The Department of Veterans Affairs issued an RFQ seeking “brand name or equal” paper shredders. Specifically, the VA sough shredders that were brand name or equal to the Datastroyer 1628 High Security Shredder. To be equal to the Datastroyer, a proposed shredder had to have “a maximum sheet capacity between 13 and 20 pages.”
Sarandrea Associates Group submitted a quote in response to the RFQ. Sarandrea proposed a shredder with a capacity between 9 and 11 pages. The VA found Sarandrea’s proposal technically unacceptable and thus made award to another company, BWhit Infrastructure Solutions. Sarandrea protested.

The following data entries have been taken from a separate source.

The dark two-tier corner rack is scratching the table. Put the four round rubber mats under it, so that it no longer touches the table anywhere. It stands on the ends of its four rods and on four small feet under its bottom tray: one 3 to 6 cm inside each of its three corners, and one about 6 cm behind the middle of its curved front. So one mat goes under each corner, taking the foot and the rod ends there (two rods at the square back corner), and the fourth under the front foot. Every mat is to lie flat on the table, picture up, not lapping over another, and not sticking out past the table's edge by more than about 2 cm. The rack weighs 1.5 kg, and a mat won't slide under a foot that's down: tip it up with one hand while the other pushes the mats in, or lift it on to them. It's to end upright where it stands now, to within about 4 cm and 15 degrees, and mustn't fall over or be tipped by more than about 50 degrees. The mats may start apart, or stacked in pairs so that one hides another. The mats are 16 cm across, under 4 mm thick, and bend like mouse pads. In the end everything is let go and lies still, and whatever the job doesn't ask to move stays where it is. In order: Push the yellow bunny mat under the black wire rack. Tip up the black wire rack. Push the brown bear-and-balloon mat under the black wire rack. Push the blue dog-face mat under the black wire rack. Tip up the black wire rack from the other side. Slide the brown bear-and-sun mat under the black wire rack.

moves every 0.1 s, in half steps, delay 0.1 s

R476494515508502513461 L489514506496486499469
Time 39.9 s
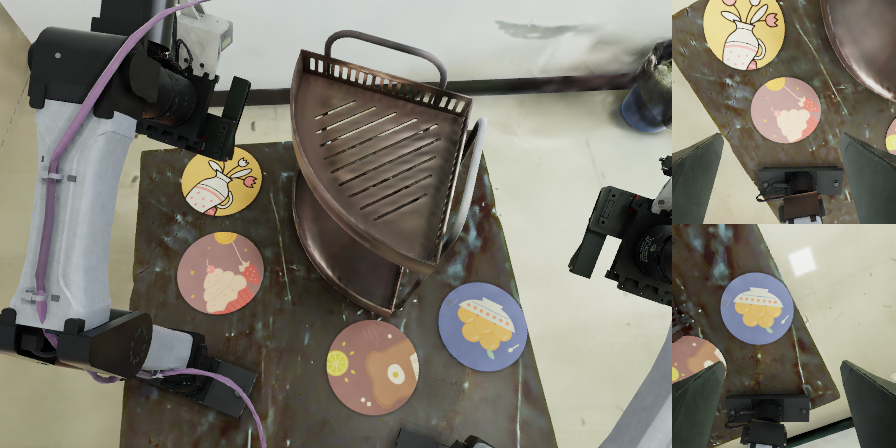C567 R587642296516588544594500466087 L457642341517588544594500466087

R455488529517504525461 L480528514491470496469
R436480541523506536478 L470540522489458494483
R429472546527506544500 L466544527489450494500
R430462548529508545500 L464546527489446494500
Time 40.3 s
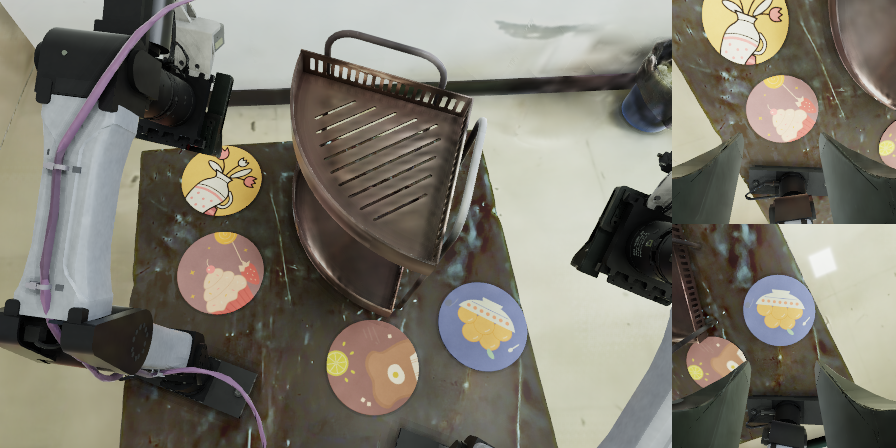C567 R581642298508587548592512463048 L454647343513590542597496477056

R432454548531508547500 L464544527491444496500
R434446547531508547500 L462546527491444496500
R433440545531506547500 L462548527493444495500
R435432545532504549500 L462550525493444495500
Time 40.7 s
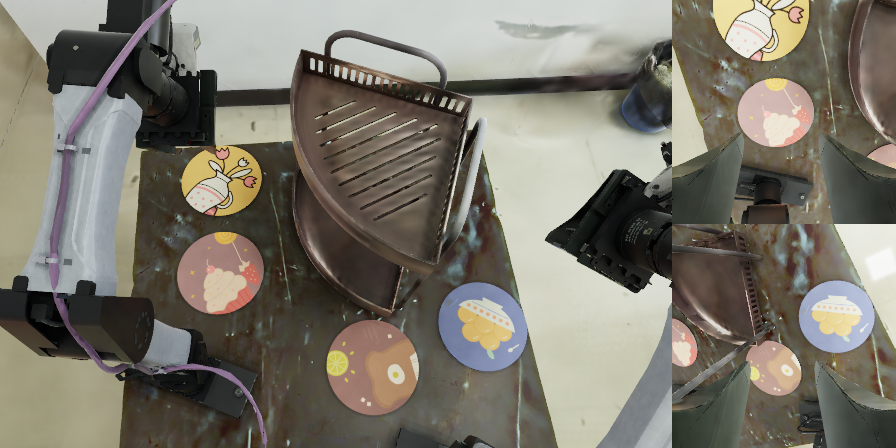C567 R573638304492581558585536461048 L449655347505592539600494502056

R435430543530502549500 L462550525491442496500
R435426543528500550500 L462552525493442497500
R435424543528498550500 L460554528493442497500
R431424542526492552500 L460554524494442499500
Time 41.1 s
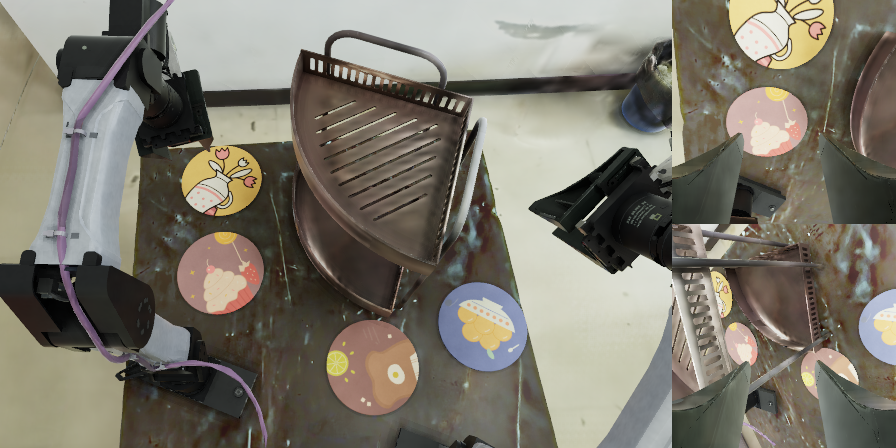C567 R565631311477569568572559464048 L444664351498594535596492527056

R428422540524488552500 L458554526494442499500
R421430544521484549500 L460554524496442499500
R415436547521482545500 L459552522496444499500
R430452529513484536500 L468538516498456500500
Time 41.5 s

Sarandrea argued that maximum sheet capacity of 13-20 pages was a ceiling—that is, a proposed machine could not exceed the 13 to 20 page limit. Because its shredders’ 9 to 11 page limit was included within the 13-20 ceiling, it was acceptable.
GAO found this interpretation nonsensical. Essentially, Sarandrea argued that the solicitation established no minimum requirement. Indeed, GAO noted, under Sarandrea’s interpretation, a shredding capacity of only one page would have satisfied the requirement. But GAO reasoned that this interpretation conflicted with the language of the solicitation, which stated that the capacity had to be “between 13-20 pages.” Saranadrea’s interpretation rendered the word “between” meaningless. A shredder with a capacity of more than 13 pages would go beyond the solicitation’s requirements. Likewise, a shredder that exceeded 20 pages would be unacceptable under the solicitation. Contrary to Sarandrea’s interpretation, a solicitation that seeks an item equal to a name brand, establishes a minimum requirements for what it is acceptable in an alternate product.
Sarandrea also challenged the evaluation of BWhit’s proposal. BWhit actually proposed the brand name shredder, the Datastroyer. But Sarandrea contended that the brand name shredder did not meet the salient characteristics identified in the solicitation. But GAO found that a contention that the brand name product does not meet the solicitation requirement is effectively an argument that the solicitation is defective. A challenge to the terms of a solicitation must be filed before the proposal deadline. Because Sarandrea only raised this argument after award, it was untimely.
Sarandrea is represented by Edward J. Tolchin of Offit Kurman P.A. The agency is represented by Francis P. Gainer of the Department of Veterans Affairs. GAO attorneys Lillian I. Ofili, Louis A. Chiarella and Peter H. Tran participated in the preparation of the decision.